3.33 Inverness has a Listener Scheme. At the time of inspection there were four Listeners. Inspectors met with Listeners and the Samaritan prison representative who reported that they felt valued and supported. The Listeners reported that staff and management ensured that they were able to move easily around the prison to see clients. A Listener is present during induction and one Listener currently works in the library which ensures that the scheme is both formally and informally publicised. Listeners reported that they will often use their own tea bags or tobacco when interviewing a client. Management should consider supplying a "comfort pack" for the duty Listener.
3.34 A significant issue for the Listeners is the lack of appropriate facilities within the residential areas for confidential meetings. Due to the regular overcrowding most cells have two prisoners and if a Listener is asked to see a client and there are two prisoners in the cell the other prisoner is asked to leave. This is not acceptable and a more appropriate location for such meetings should be found.
3.35 A lack of appropriate interview space is also a problem for ACT2Care case conferences. Inspectors witnessed a case conference which occurred over a weekend and was held in the laundry. The case conference was conducted whilst staff and the prisoner were standing around a table. Although the staff were able to build an excellent rapport with the prisoner and get him to speak openly, this is not an appropriate environment in which to conduct a case conference.
3.36 The local Suicide Risk Management Group ( SRMG) meets on a regular basis and inspection of the minutes indicates good attendance and appropriate topics discussed. Samaritans and Listeners attend SRMG meetings.
3.37 Overall, Inverness provides a safe and supportive environment for prisoners, and suicide risk management procedures, even if somewhat risk averse, are able to support vulnerable prisoners through a crisis.
3.38 Prisoners regularly reported that the prison was safe. Vulnerable prisoners who tend to feel less safe reported that staff ensured they were not verbally or physically abused. In the current year to the inspection there had been two prisoner-on-prisoner assaults against a target of one. In the previous year there was one prisoner-on-prisoner assault. Most assaults are a consequence of something which has happened in the community. Improved liaison with the police means that information is often received which allows preventive action to be taken.

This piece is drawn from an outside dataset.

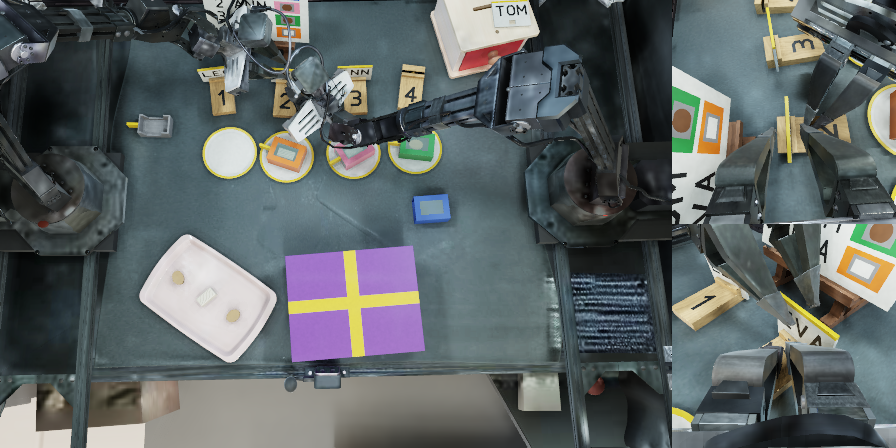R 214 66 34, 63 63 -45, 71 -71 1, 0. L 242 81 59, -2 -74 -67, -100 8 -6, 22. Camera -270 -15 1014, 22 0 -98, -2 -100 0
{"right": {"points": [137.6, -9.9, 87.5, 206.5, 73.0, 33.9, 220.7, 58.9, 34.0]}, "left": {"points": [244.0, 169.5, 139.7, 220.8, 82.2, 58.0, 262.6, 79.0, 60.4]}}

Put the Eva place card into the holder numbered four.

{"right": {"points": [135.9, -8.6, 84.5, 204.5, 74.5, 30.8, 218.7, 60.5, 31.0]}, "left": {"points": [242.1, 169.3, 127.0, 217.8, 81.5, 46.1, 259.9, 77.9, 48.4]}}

3.39 The last reportable prisoner-on-staff assault was two years ago. The number of prisoner removals under restraint showed a slight increase in the current year over the previous one. In 2006 the monthly average was 1.5 per month whilst in the year up to the inspection there was a monthly average of 1.9. Planned removals are not video recorded. This should be addressed. Handcuffs have not been used in the past two years.
3.40 All allegations of staff-on-prisoner assaults are reported to the police for investigation.
3.41 Night duty cover is provided by a group of permanent night duty staff who have built up a high level of experience and expertise. A comprehensive set of night and emergency instructions are available. However, some of the instructions and paperwork in the night folders are outdated. This should be addressed.
3.42 None of the night duty staff are trained in first aid but all have a current competence in "first on the scene" procedures which includes emergency resuscitation.
3.43 Night duty staff displayed a good knowledge of procedures, and inspectors were satisfied that they could deal effectively with a range of potential situations which might occur during the night.